It is, of course, taboo to criticize a person's religious beliefs. The problem, however, is that much of what people believe in the name of religion is intrinsically divisive, unreasonable, and incompatible with genuine morality. The truth is that the only rational basis for morality is a concern for the happiness and suffering of other conscious beings. This emphasis on the happiness and suffering of others explains why we don't have moral obligations toward rocks. It also explains why (generally speaking) people deserve greater moral concern than animals, and why certain animals concern us more than others. If we show more sensitivity to the experience of chimpanzees than to the experience of crickets, we do so because there is a relationship between the size and complexity of a creature's brain and its experience of the world.
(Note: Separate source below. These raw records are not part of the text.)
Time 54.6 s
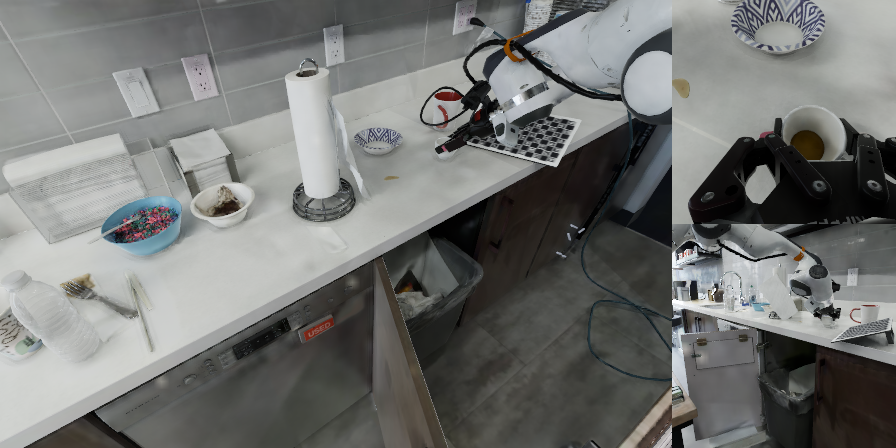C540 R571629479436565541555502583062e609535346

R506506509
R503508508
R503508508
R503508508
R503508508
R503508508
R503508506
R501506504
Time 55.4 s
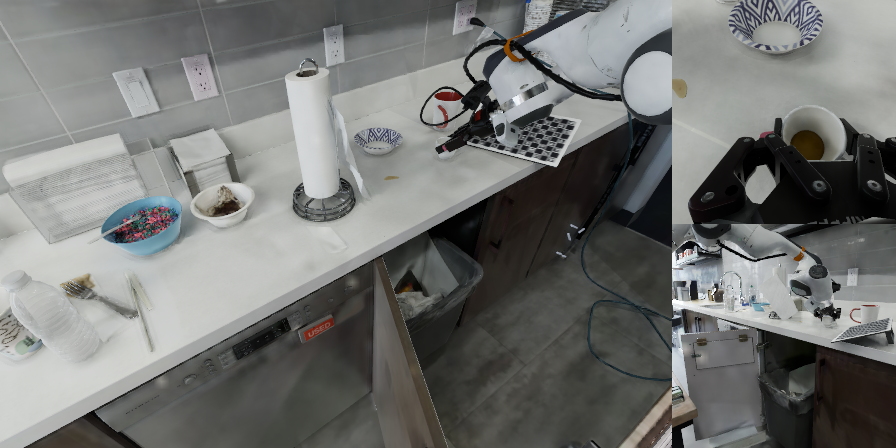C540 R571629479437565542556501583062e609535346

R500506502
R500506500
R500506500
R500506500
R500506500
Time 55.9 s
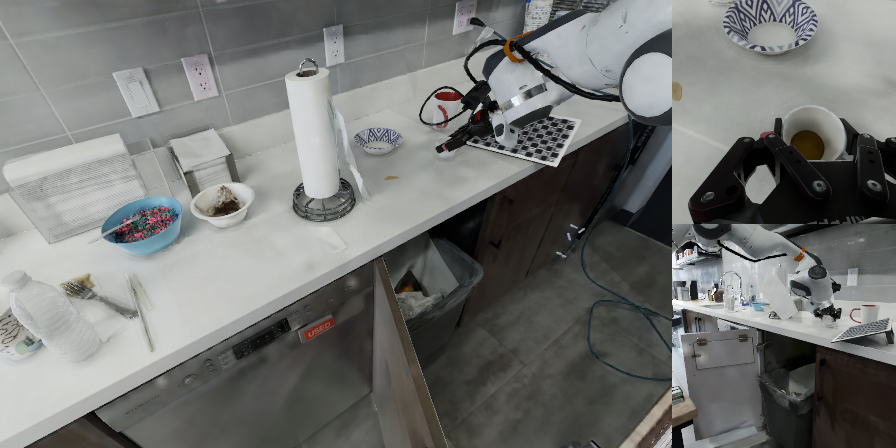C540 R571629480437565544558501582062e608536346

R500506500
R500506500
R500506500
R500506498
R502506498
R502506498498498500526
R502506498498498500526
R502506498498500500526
Unfortunately, religion tends to separate questions of morality from the living reality of human and animal suffering. Consequently, religious people often devote immense energy to so-called ``moral" questions -- such as gay marriage -- where no real suffering is at issue, and they will inflict terrible suffering in the service of their religious beliefs.

Consider the suffering of the millions of unfortunate people who happen to live in sub-Saharan Africa. The wars in this part of the world are interminable. AIDS is epidemic there, killing around 3 million people each year. It is almost impossible to exaggerate how bad your luck is if you are born today in a country like Sudan. The question is, how does religion affect this problem?
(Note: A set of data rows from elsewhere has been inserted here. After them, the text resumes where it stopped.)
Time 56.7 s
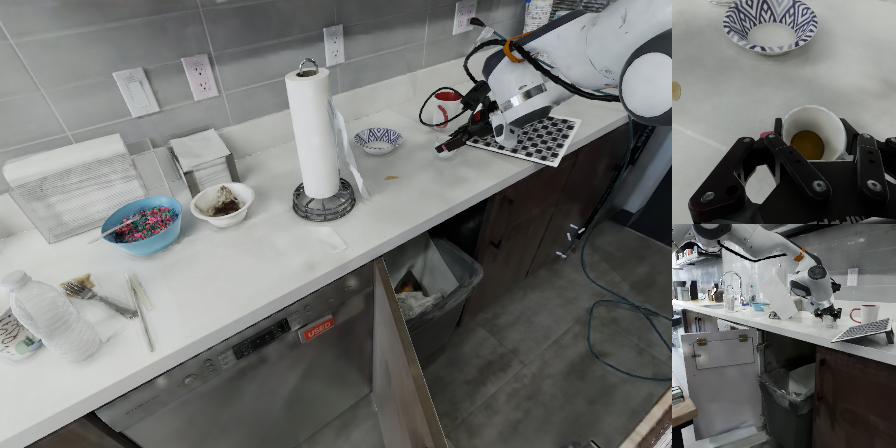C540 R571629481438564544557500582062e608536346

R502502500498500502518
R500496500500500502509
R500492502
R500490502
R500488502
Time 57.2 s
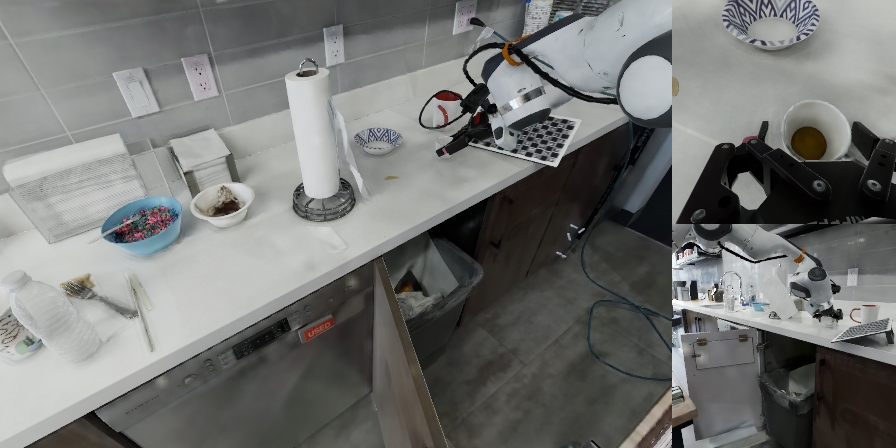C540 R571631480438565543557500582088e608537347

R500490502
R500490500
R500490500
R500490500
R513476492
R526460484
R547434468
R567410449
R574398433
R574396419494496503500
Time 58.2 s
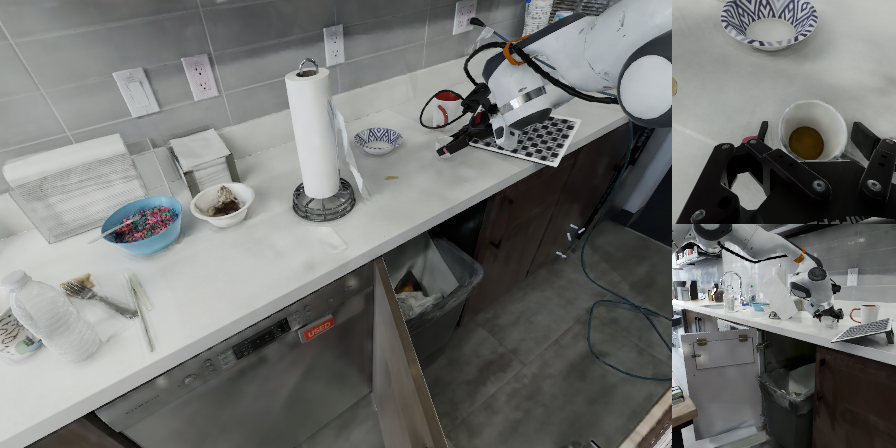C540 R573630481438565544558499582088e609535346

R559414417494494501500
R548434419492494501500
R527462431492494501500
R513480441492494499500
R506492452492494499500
Many pious Christians go to countries like Sudan to help alleviate human suffering, and such behavior is regularly put forward as a defense of Christianity. But in this case, religion gives people bad reasons for acting morally, where good reasons are actually available. We don't have to believe that a deity wrote one of our books, or that Jesus was born of a virgin, to be moved to help people in need. In those same desperate places, one finds secular volunteers working with organizations like Doctors Without Borders and helping people for secular reasons. Helping people purely out of concern for their happiness and suffering seems rather more noble than helping them because you think the Creator of the universe wants you to do it, will reward you for doing it, or will punish you for not doing it.

But the worst problem with religious morality is that it often causes good people to act immorally, even while they attempt to alleviate the suffering of others. In Africa, for instance, certain Christians preach against condom use in villages where AIDS is epidemic, and where the only information about condoms comes from the ministry. They also preach the necessity of believing in the divinity of Jesus Christ in places where religious conflict between Christians and Muslims has led to the deaths of millions. Secular volunteers don't spread ignorance and death in this way. A person need not be evil to preach against condom use in a village decimated by AIDS; he or she need only believe a specific faith-based moral dogma. In such cases we can see that religion can cause good people to do fewer good deeds than they might otherwise.
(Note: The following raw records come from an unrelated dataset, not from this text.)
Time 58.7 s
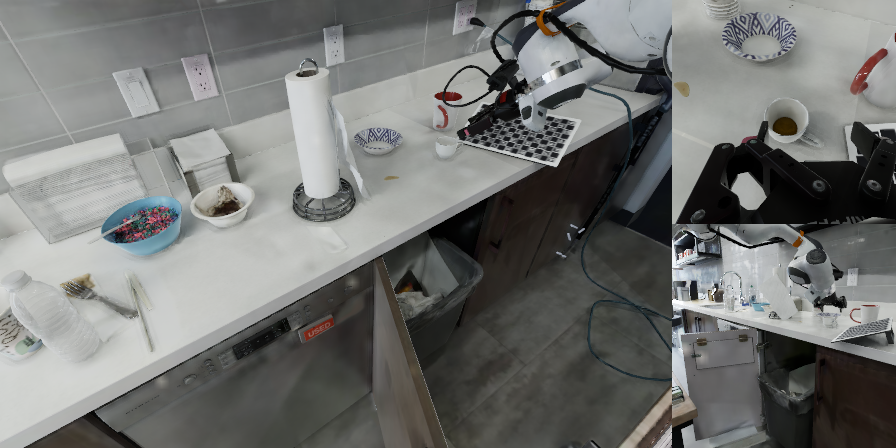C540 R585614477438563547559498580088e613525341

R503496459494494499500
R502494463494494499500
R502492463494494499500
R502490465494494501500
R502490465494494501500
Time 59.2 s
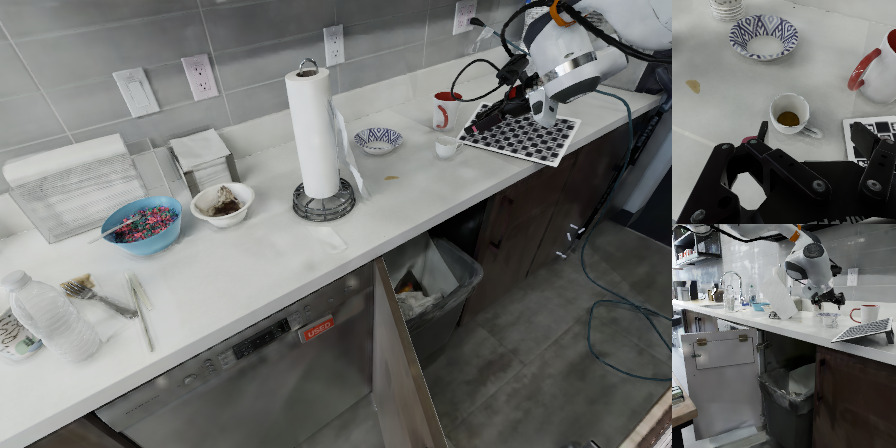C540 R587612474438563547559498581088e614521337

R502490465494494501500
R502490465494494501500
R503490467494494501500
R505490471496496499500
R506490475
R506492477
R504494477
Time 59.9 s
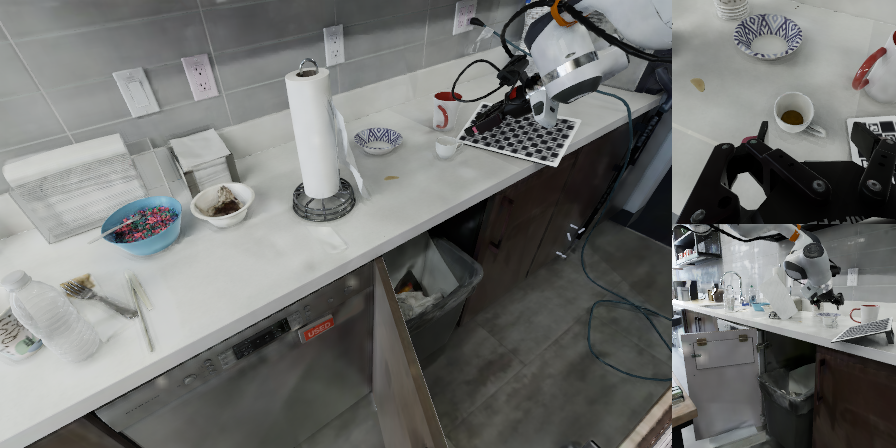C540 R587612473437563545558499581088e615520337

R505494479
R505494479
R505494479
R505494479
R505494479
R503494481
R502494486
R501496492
We have to realize that we decide what is good in our religious doctrines. We read the Golden Rule, for instance, and judge it to be a brilliant distillation of many of our ethical impulses. And then we come across another of God's teachings on morality: If a man discovers that his bride is not a virgin on their wedding night, he must stone her to death on her father's doorstep (Deuteronomy 22: 13-21). If we are civilized, we will reject this as utter lunacy. Doing so requires that we exercise our own moral intuitions, keeping the real issue of human happiness in view. The belief that the Bible is the word of God is of no help to us whatsoever.

As we consider how to run our own society and how to help people in need, the choice before us is simple: Either we can have a 21st-century conversation about morality and human happiness -- availing ourselves of all the scientific insights and philosophical arguments that have accumulated in the last 2,000 years of human discourse -- or we can confine ourselves to an Iron Age conversation as it is preserved in our holy books.

Wherever the issue of ``moral values" surfaces in our national conversation in the coming weeks, ask yourself which approach to morality is operating. Are we talking about how to best alleviate human suffering? Or are we talking about the whims of an invisible God?